Non voglio di certo mettermi a elencare vantaggi e svantaggi della grande rete, ma solo ricordare come certe cose fossero davvero difficili, lunghe o addirittura impossibili prima di internet.

Nel corso del mio primo impiego mi capitò di partecipare a una gara internazionale per la fornitura di un complesso impianto per l’automazione di una centrale idroelettrica a Medellin in Colombia.

L’azienda per la quale lavoravo non aveva tutte le competenze per completare la fornitura e quindi si rese necessario coinvolgere altre aziende in veste di fornitori.

Ci vollero mesi per identificare i partner corretti, raccogliere fisicamente la documentazione (ed essendo a Milano era quasi tutto presente in città) e alla fine confezionare alcuni scatoloni di raccoglitori (erano richieste più copie) e inviare un nostro collega con quell’ingombrante bagaglio fino in Colombia per consegnare di persona la proposta.

Questo scherzetto (detto fra noi senza speranza) costò all’azienda un occhio nella testa ma fa una impareggiabile prova di coesione e intraprendenza che ci consentì d’imparare a superare altre prove anche se non di quella dimensione. Se a quei tempi avessimo avuto internet, la ricerca dei partner e raccolta della documentazione ci sarebbe costata pochi giorni e nessuno avrebbe dovuto fare migliaia di fotocopie, assiemarle in raccoglitori e poi portarle fisicamente di persona a migliaia di chilometri di distanza.

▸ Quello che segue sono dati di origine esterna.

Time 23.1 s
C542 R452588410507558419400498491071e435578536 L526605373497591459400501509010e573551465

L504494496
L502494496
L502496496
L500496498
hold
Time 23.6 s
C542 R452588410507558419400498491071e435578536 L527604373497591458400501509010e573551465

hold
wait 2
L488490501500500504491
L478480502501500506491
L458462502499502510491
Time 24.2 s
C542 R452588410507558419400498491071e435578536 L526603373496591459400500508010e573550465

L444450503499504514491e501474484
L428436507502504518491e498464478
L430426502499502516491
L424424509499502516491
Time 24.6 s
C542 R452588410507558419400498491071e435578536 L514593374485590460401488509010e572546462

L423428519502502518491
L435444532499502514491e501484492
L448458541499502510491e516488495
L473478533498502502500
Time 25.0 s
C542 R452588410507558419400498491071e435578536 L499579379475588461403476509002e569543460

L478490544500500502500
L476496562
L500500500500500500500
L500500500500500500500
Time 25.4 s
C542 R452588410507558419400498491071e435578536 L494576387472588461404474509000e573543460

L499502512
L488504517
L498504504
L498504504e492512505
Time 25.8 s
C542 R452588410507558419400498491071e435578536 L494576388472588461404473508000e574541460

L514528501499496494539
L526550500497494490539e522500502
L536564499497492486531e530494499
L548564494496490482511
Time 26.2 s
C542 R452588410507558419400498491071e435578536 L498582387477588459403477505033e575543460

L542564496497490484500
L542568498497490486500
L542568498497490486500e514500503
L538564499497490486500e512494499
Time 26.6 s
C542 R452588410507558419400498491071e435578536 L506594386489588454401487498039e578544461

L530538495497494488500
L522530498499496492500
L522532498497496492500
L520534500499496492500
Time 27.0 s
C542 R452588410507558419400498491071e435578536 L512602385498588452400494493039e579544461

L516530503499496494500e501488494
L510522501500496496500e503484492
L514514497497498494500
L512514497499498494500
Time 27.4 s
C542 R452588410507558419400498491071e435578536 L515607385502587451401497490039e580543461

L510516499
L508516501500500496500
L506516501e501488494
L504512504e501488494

Di esempi come questo ne potrei portare a centinaia sia per la sfera lavorativa, sia per quella personale, ma lo scopo di questo capitolo non è realizzare un’analisi puntuale e storiografica dell’innovazione ma rendere l’idea di quante cose siano cambiate e a quale velocità in pochi decenni partendo dalla distribuzione delle barre di ghiaccio con un carro trainato da un cavallo a Milano nel 1960 alla messa in orbita della prima navicella spaziale commerciale del 2020, dal telefono inchiavardato su una parete allo smartphone nelle nostre tasche, dal regolo calcolatore al tablet che portiamo in borsa.

È davvero cambiato tutto e il trend non tende a rallentare e quindi nessuno di noi ha idea di dove ci ritroveremo solo fra qualche anno e soprattutto su cosa e quanto sarà restato da fare agli esseri umani e non alle macchine.